If behavioral management succeeds in reducing overuse yet the lesion persists after several months, surgery becomes an option. After removal of swellings, the voice typically becomes very easy and effortless to use — which proves to be a license to talk for the vocal overdoer. A good voice therapist can continue working after surgery to modify vocal behavior and prevent recurrence. Muscle memory also plays a role: if the swellings have been present for a long time, the patient may continue to hold the cords apart out of habit even after surgery, and a therapist can retrain the pattern of onset.
What You Learned
- Vocal nodules are callus-like thickenings that form in the center of the vibrating vocal cord — always from overuse, never from underuse.
- They appear almost exclusively in vocal overdoers: people who rate 5–7 on a talkativeness scale, especially those who also speak loudly.

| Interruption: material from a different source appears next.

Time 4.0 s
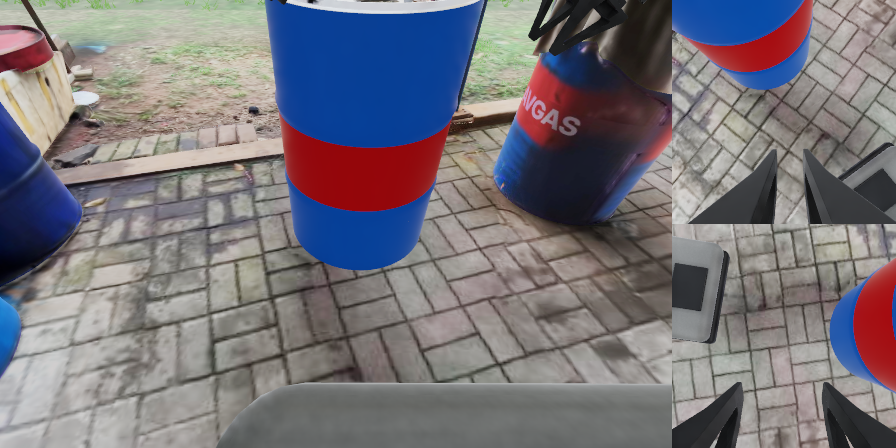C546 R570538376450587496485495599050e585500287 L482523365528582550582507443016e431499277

- The swellings create predictable, testable effects: lower speaking pitch, onset delays on soft phonation at a consistent note, air leak, and diplophonia with larger lesions.
- Bilateral, symmetric mid-cord swellings mean overuse. One-sided swellings more often indicate a vocal indiscretion or a different type of lesion (polyp).
- Voice therapy is the first-line treatment — it reduces recurrence by addressing the underlying behavior. Surgery is reserved for lesions that persist after behavioral change.